Contrasting marine carbonate systems in two fjords in British Columbia, Canada: seawater buffering capacity and the response to anthropogenic CO2 invasion

The carbonate system in two contrasting fjords, Rivers Inlet and Bute Inlet, on the coast of British Columbia, Canada, was evaluated to characterize the mechanisms driving carbonate chemistry dynamics and assess the impact of anthropogenic carbon.

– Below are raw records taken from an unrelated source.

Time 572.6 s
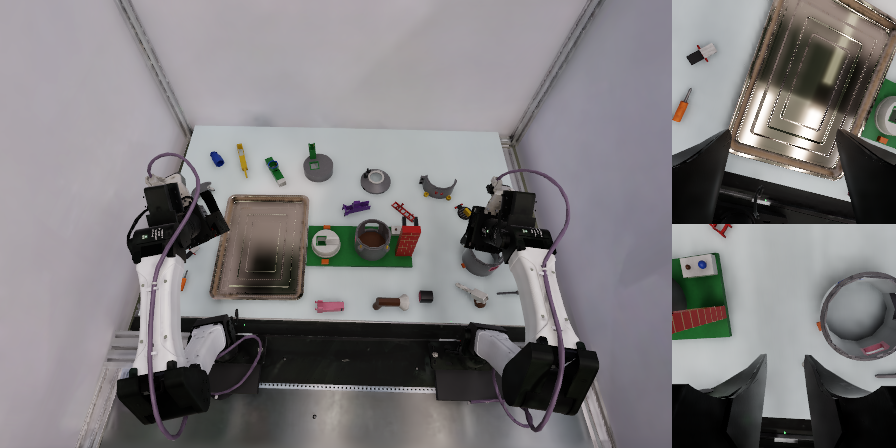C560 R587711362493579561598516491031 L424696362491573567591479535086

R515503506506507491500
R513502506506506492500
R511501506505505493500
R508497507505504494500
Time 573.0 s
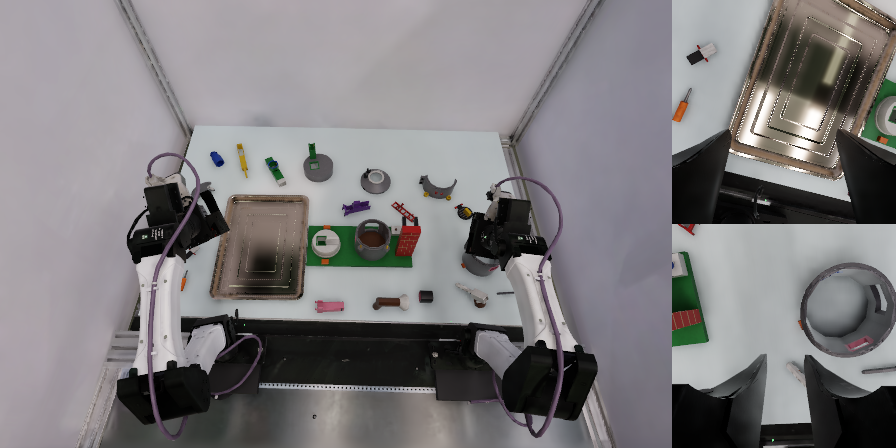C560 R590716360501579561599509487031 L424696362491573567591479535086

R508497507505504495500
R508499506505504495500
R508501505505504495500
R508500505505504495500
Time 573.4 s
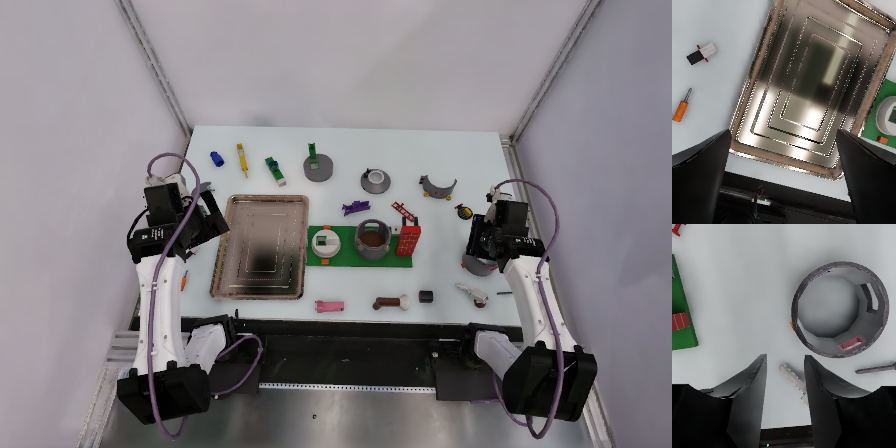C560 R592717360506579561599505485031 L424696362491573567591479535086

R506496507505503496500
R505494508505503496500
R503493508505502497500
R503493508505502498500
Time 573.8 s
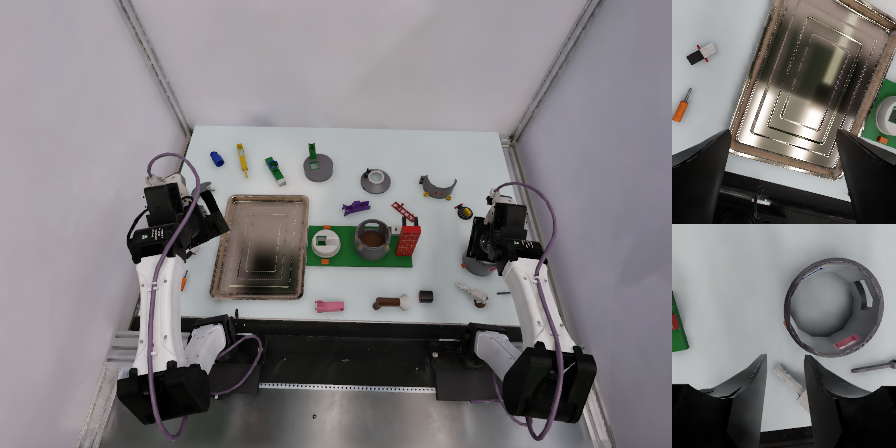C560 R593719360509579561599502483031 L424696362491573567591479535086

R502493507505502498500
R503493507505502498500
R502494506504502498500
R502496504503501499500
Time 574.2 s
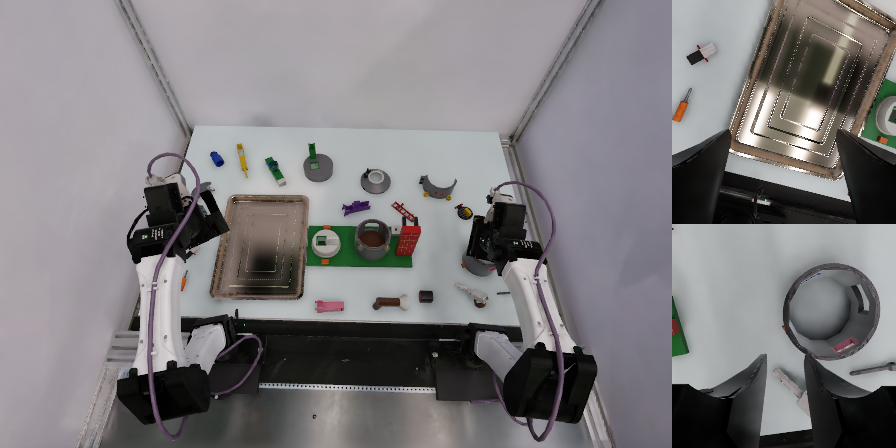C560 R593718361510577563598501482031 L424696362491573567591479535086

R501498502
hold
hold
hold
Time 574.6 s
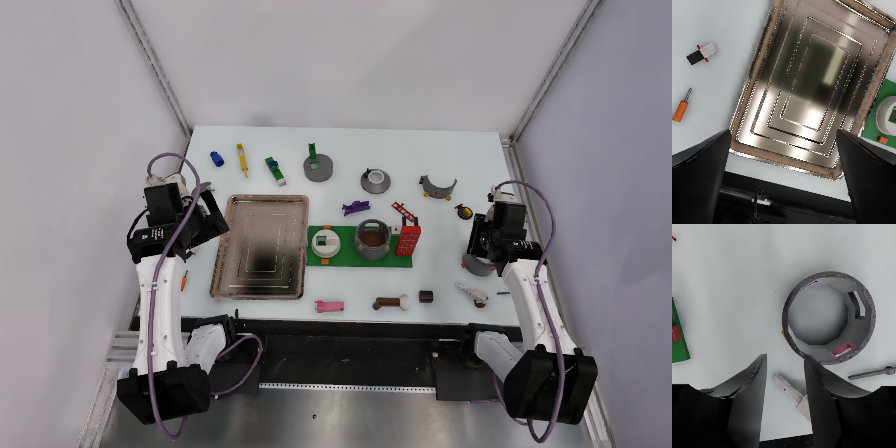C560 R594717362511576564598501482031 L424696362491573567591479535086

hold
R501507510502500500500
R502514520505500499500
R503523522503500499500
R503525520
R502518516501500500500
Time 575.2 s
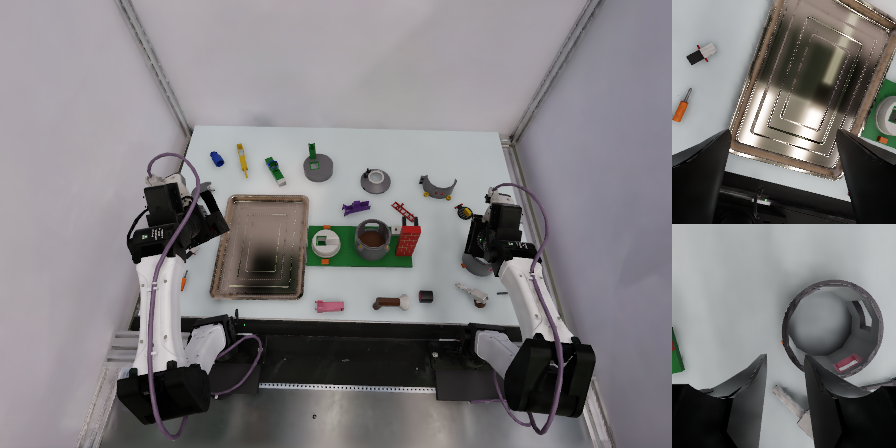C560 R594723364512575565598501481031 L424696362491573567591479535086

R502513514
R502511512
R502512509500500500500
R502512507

Differences in the character of deep water exchange between these fjords were inferred from their degree of exposure to continental shelf water and their salinity relationships with total alkalinity and total dissolved inorganic carbon, which determined seawater buffering capacity. Seawater buffering capacity differed between fjords and resulted in distinct carbonate system characteristics with implications on calcium carbonate saturation states and sensitivity to increasing anthropogenic carbon inputs. Saturation states of both aragonite and calcite mineral phases of calcium carbonate were seasonally at or below saturation throughout the entire water column in Bute Inlet, while only aragonite was seasonally under-saturated in portions of the water column in Rivers Inlet. The mean annual saturation states of aragonite in Rivers Inlet and calcite in Bute Inlet deep water layers have declined to below saturation within the last several decades due to anthropogenic carbon accumulation, and similar declines to undersaturation are projected in their surface layers as anthropogenic carbon continues to accumulate. This study demonstrates that the degree of fjord water exposure to open shelf water influences the uptake and sensitivity to anthropogenic carbon through processes affecting seawater buffering capacity, and that reduced uptake but greater sensitivity occurs where distance to ocean source waters and freshwater dilution are greater.

Hare A., Evans W., Pocock K., Weekes C. & Gimenez I., 2020. Contrasting marine carbonate systems in two fjords in British Columbia, Canada: Seawater buffering capacity and the response to anthropogenic CO2 invasion. PLoS ONE 15(9): e0238432. doi: 10.1371/journal.pone.0238432. Article.